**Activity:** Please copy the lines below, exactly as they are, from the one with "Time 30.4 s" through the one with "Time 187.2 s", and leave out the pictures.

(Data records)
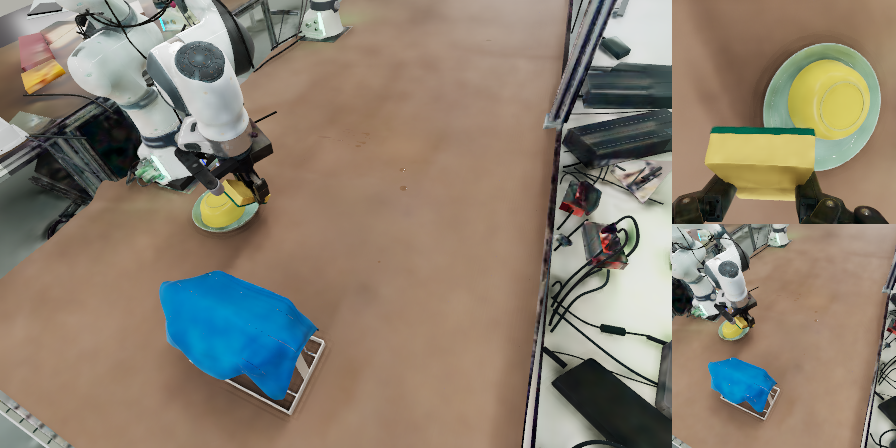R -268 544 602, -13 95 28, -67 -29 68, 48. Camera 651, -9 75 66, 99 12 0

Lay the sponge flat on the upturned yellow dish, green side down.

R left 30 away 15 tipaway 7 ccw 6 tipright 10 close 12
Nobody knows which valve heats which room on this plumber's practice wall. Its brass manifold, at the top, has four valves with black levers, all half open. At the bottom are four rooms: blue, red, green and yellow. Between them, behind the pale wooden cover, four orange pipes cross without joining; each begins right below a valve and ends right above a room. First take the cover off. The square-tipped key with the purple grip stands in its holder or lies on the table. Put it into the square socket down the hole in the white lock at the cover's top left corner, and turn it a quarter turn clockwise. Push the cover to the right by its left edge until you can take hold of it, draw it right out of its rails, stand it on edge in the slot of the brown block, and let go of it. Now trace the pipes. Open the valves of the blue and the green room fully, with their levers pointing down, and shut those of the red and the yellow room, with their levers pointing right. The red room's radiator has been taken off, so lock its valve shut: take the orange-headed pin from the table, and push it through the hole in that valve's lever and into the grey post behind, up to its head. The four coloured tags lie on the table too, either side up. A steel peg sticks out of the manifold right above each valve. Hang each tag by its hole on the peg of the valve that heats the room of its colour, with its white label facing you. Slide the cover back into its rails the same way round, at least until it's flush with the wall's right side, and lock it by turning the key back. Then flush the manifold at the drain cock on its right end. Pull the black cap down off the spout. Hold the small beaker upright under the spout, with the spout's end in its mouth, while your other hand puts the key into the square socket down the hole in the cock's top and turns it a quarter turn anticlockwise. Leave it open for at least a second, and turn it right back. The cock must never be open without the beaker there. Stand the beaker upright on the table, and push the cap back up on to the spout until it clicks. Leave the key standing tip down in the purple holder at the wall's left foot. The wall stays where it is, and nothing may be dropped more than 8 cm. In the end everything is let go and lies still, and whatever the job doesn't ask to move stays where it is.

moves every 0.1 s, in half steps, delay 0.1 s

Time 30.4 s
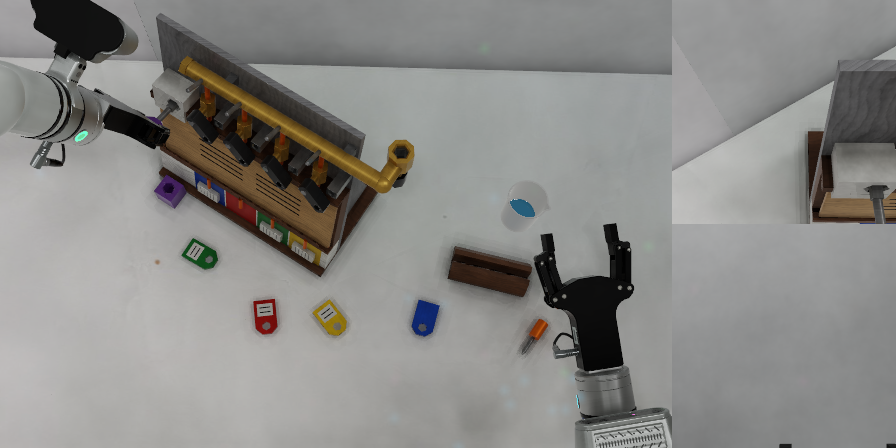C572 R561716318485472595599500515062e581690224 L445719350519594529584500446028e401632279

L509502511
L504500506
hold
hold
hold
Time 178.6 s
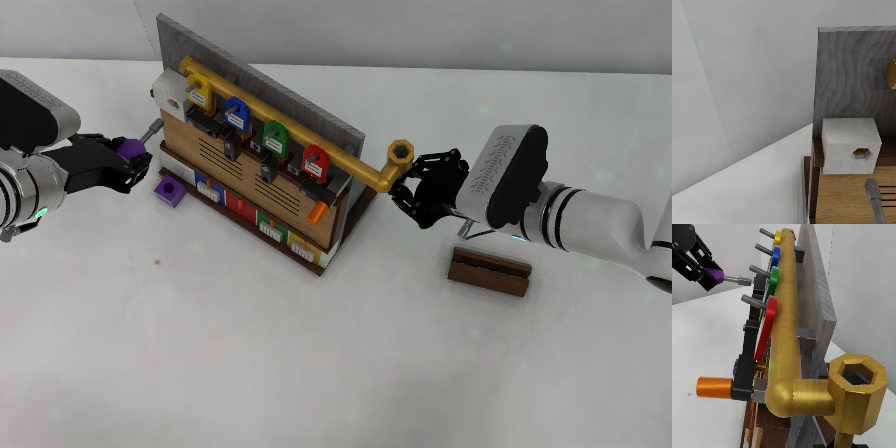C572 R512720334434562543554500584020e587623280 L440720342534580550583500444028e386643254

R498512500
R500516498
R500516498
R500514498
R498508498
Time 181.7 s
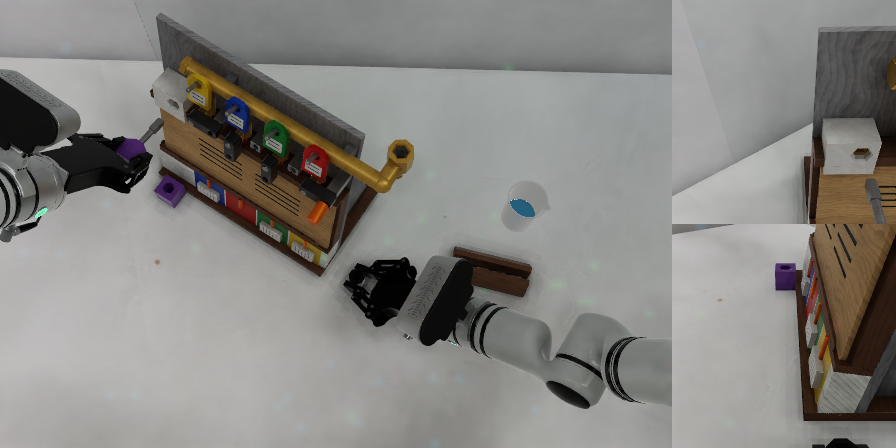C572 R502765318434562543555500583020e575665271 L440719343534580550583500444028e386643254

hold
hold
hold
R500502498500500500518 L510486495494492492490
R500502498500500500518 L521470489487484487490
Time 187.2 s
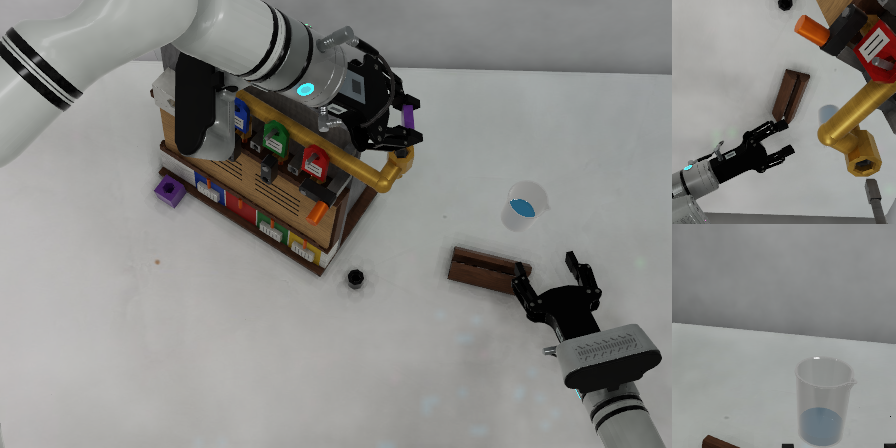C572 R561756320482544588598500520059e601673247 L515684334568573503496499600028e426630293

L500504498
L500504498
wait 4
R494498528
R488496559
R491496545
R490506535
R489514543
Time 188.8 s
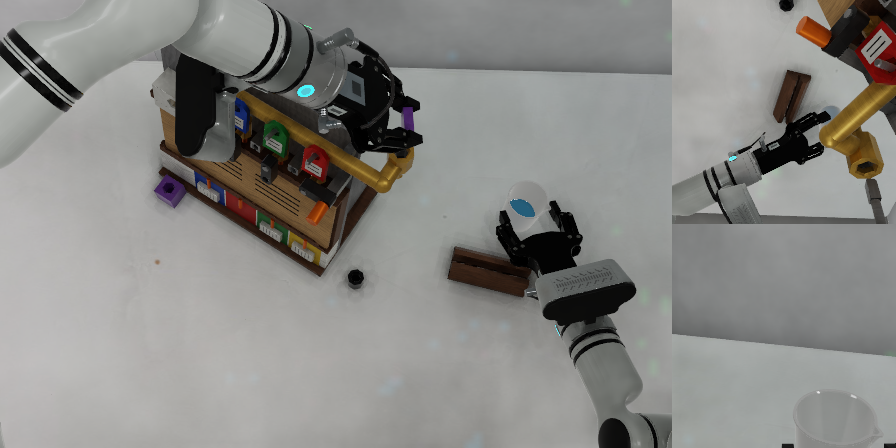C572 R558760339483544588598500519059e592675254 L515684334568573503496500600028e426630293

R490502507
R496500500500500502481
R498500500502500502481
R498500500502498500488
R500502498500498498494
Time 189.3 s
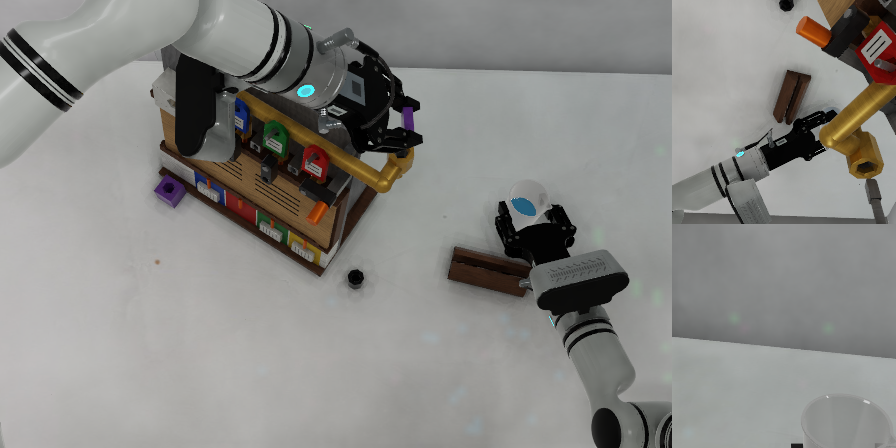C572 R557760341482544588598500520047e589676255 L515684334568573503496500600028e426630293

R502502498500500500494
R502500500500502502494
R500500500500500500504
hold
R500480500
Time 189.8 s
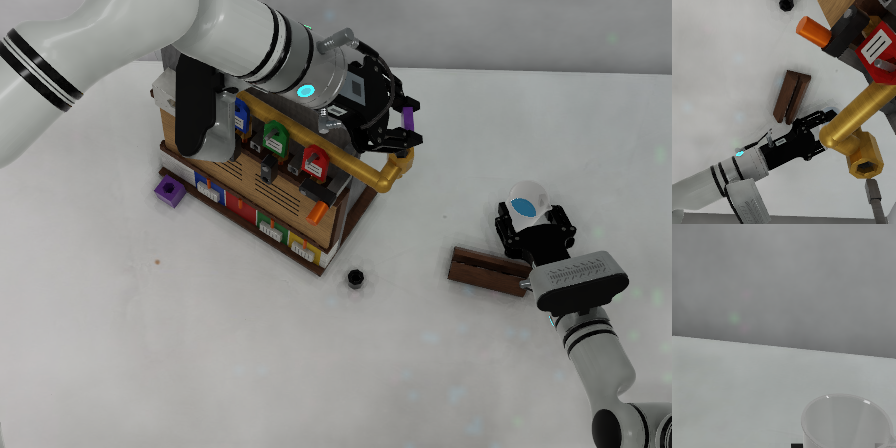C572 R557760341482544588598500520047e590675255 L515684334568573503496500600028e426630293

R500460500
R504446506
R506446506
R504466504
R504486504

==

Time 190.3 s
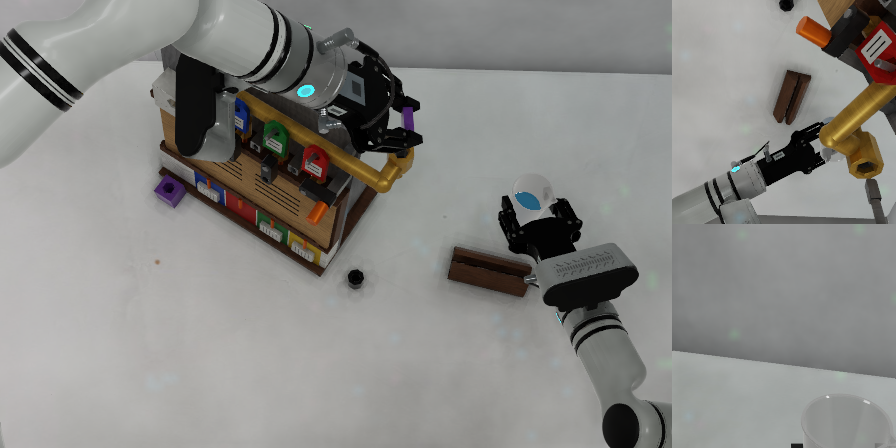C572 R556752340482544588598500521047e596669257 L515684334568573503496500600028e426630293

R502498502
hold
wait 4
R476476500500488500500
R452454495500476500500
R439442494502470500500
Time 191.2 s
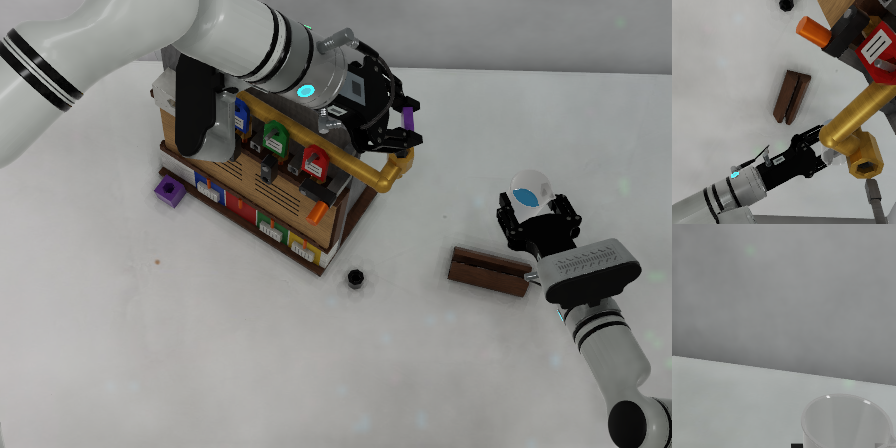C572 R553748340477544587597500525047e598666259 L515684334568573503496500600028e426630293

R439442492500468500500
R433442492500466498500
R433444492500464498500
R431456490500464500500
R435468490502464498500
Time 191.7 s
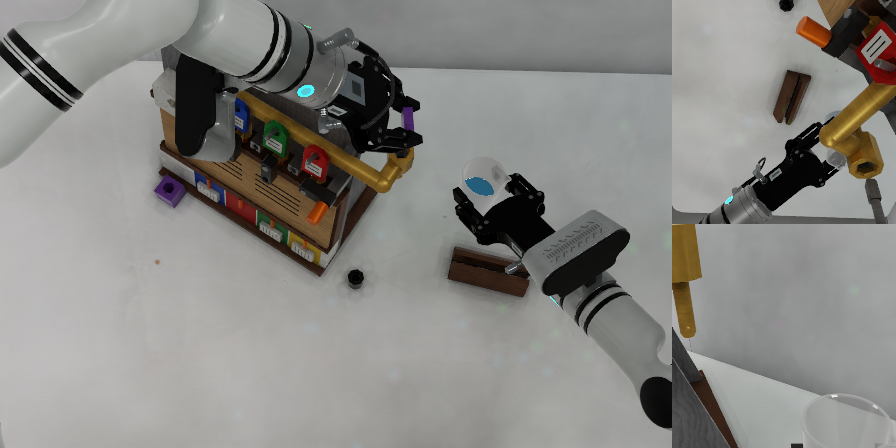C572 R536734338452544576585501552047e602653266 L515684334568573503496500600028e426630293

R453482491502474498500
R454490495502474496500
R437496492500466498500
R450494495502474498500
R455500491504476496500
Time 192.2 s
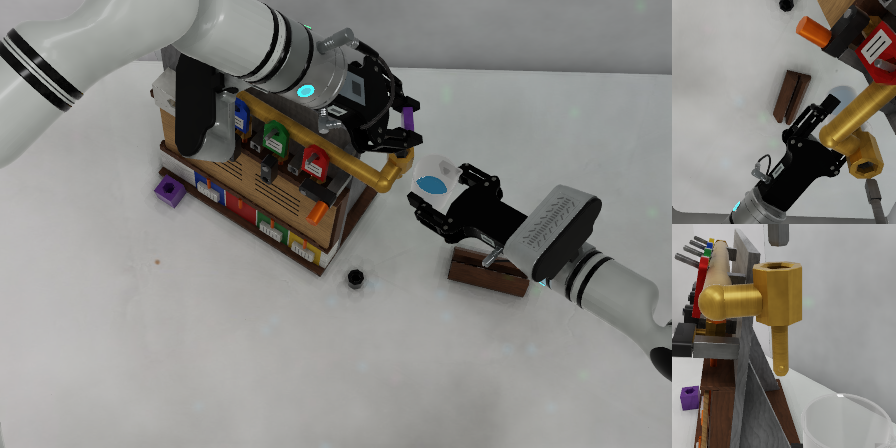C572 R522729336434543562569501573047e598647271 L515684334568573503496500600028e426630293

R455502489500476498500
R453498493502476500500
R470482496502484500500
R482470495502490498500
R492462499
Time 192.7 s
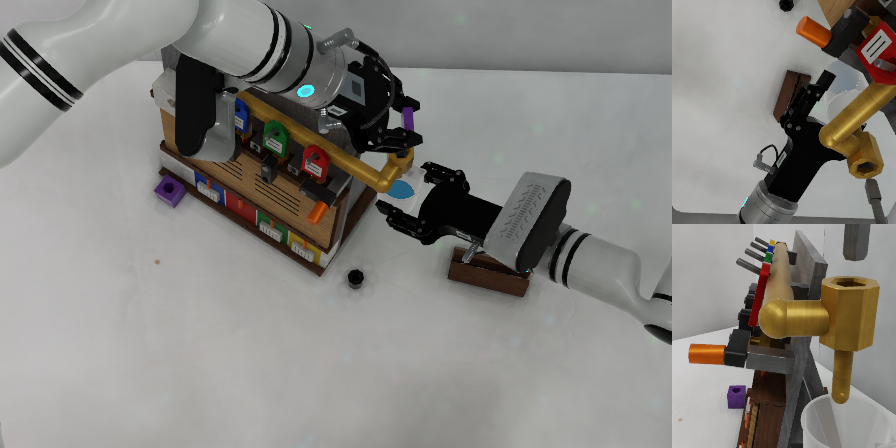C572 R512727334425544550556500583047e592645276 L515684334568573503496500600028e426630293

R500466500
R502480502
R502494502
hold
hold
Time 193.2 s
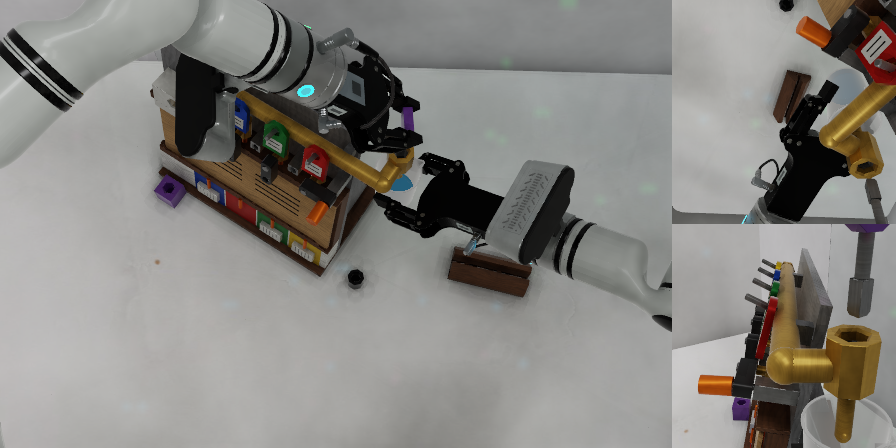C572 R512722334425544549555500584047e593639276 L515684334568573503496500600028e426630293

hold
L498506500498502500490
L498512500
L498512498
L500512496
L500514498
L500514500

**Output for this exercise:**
Time 30.4 s
C572 R561716318485472595599500515062e581690224 L445719350519594529584500446028e401632279

L509502511
L504500506
hold
hold
hold
Time 178.6 s
C572 R512720334434562543554500584020e587623280 L440720342534580550583500444028e386643254

R498512500
R500516498
R500516498
R500514498
R498508498
Time 181.7 s
C572 R502765318434562543555500583020e575665271 L440719343534580550583500444028e386643254

hold
hold
hold
R500502498500500500518 L510486495494492492490
R500502498500500500518 L521470489487484487490
Time 187.2 s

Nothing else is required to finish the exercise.